Deactivate (partial deletion) — your profile is hidden, messaging and notifications stop, your identity is removed from search and discovery. Your data is retained for up to 30 days so you can reactivate by signing back in. After 30 days, if you haven't signed back in, we proceed to full deletion.
Delete my account (full deletion) — removes your personal data per the retention rules in Section 6. This is not reversible after the 30-day grace period.

Full instructions and the in-app path are on our Delete Account page.

9. Children and age verification

Kuwboo is not for children under 13 (USA, COPPA) or under 16 for certain features in the UK and EU. We apply age assurance per the UK Online Safety Act and the ICO Age Appropriate Design Code:

We ask for date of birth at sign-up.
We may request additional age-estimation signals (e.g., photo-based age estimation) before enabling higher-risk features such as dating, direct messaging with adults, or marketplace transactions.
If we believe a user is under 13, we close the account and delete the data.
Parents or guardians who believe their child has an account can email neildouglas33@hotmail.co.uk and we will delete it within 14 days.

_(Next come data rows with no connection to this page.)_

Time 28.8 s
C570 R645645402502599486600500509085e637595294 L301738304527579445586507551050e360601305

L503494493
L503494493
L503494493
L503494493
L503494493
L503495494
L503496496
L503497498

10. US state privacy rights

If you are a resident of California, Colorado, Connecticut, Virginia, Utah, or other US states with comprehensive privacy laws, you have rights similar to those in Section 7: to know what we collect, to delete it, to correct it, to receive a copy, and to opt out of any sale or sharing for targeted advertising. We do not sell personal data and do not share it for cross-context behavioural advertising.

If you are a resident of Illinois and you opt in to photo-based verification, you are consenting to the collection and use of biometric-derived data under the Illinois Biometric Information Privacy Act (BIPA). Biometric templates are deleted within 3 years of your last login or when you delete your account, whichever is sooner. You may revoke this consent at any time in the app settings or by emailing us.

To exercise US rights, email neildouglas33@hotmail.co.uk. We verify your identity before acting on the request.

11. Security

We protect your data with TLS in transit, encryption at rest (AES-256), scoped-access credentials managed in AWS Secrets Manager, and least-privilege access controls. Chat messages are transport-encrypted; they are not end-to-end encrypted at this time. No system is perfectly secure — if we ever have a breach that affects you, we will notify you and the ICO as required by UK GDPR (within 72 hours).

12. International transfers

Our primary data residency is the United Kingdom (AWS eu-west-2, London). Some processors (e.g., Apple, Google, Firebase) may process data in the United States. We rely on UK International Data Transfer Agreements and EU Standard Contractual Clauses for these transfers, together with the provider's own safeguards.

13. Contact

Guess This Ltd
Email: neildouglas33@hotmail.co.uk
Data Protection Officer enquiries: same email, subject line "DPO".

For complaints you can also contact the UK Information Commissioner's Office: ico.org.uk/make-a-complaint.

14. Changes to this policy

We may update this policy from time to time. If we make a change that materially affects your rights, we will notify you in the app and by email. The "Last updated" date at the top of this page always shows the current version. Previous versions are available on request.